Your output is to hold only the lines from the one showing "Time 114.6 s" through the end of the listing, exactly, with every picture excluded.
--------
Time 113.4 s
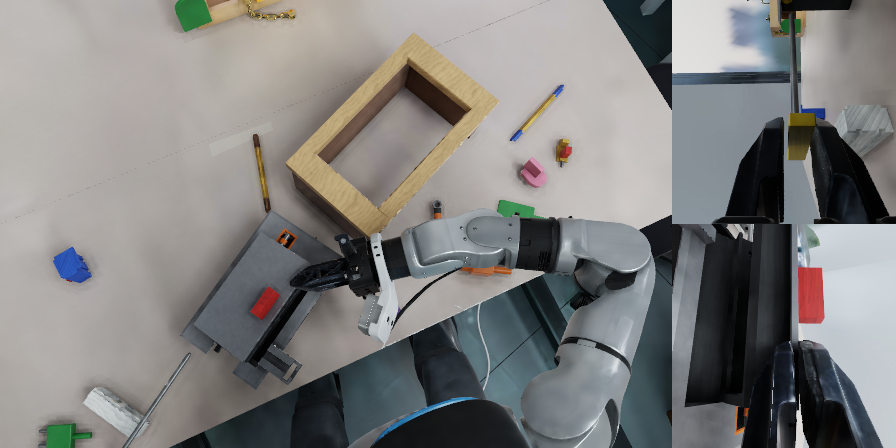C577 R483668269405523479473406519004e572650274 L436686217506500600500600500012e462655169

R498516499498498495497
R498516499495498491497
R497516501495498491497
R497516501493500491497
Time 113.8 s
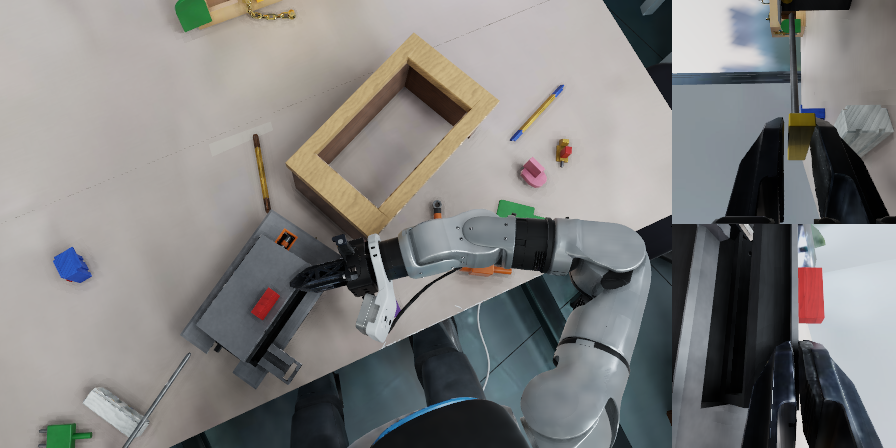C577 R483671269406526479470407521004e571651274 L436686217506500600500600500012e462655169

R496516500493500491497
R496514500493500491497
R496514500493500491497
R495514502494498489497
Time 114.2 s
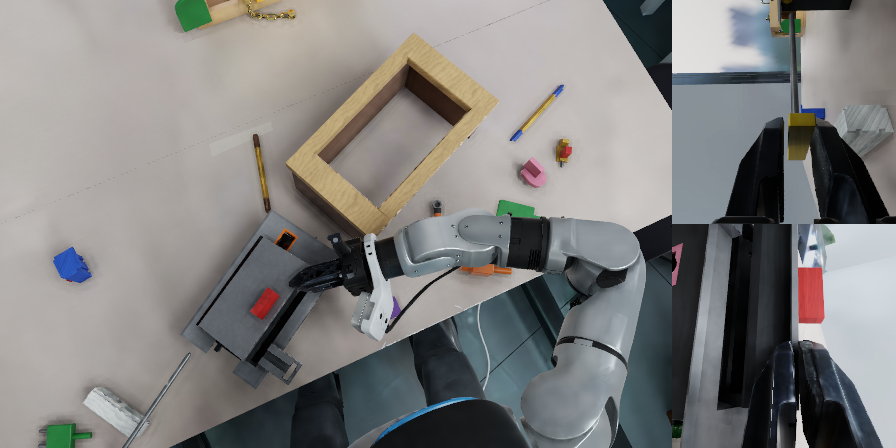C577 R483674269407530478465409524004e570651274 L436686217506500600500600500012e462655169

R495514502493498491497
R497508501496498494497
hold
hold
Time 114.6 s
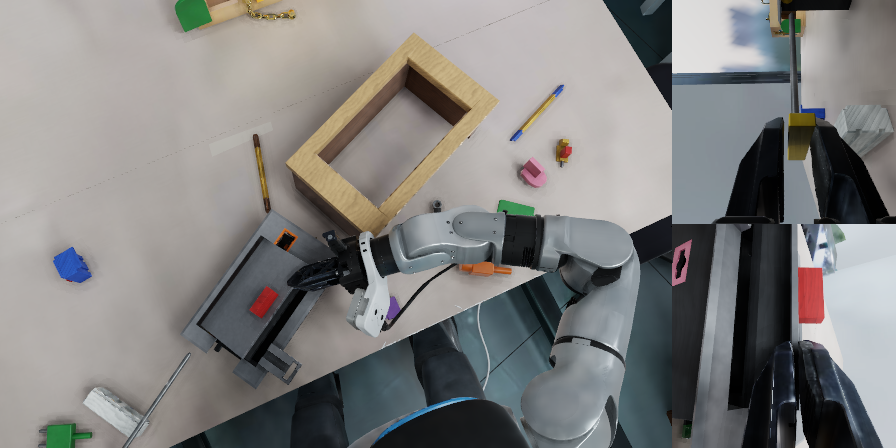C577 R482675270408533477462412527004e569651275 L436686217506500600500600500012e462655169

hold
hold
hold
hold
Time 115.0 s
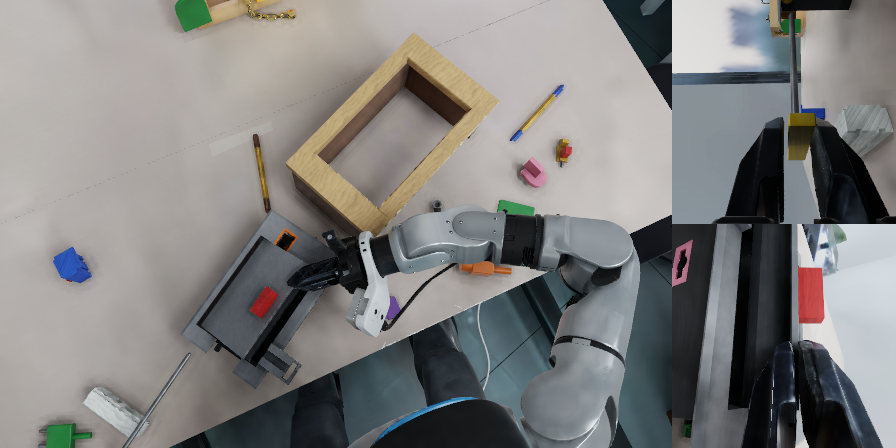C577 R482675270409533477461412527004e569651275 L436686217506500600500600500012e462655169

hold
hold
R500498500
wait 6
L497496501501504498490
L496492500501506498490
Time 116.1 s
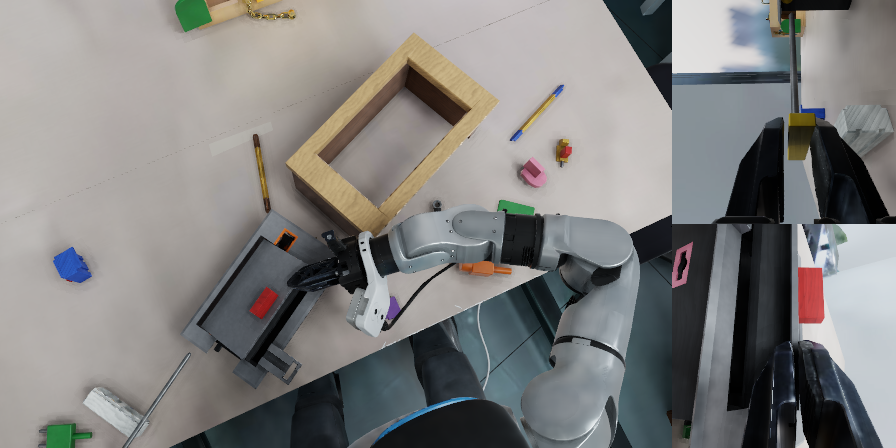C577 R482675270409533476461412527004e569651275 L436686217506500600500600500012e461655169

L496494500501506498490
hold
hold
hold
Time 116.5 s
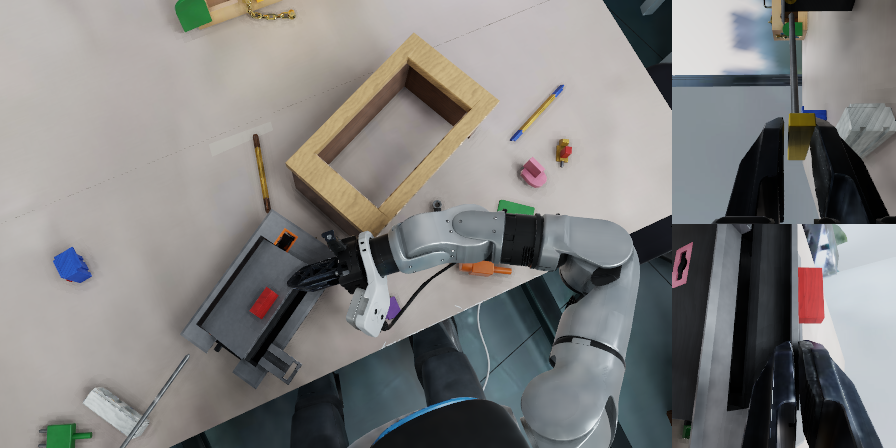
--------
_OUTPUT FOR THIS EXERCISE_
Time 114.6 s
C577 R482675270408533477462412527004e569651275 L436686217506500600500600500012e462655169

hold
hold
hold
hold
Time 115.0 s
C577 R482675270409533477461412527004e569651275 L436686217506500600500600500012e462655169

hold
hold
R500498500
wait 6
L497496501501504498490
L496492500501506498490
Time 116.1 s
C577 R482675270409533476461412527004e569651275 L436686217506500600500600500012e461655169

L496494500501506498490
hold
hold
hold
Time 116.5 s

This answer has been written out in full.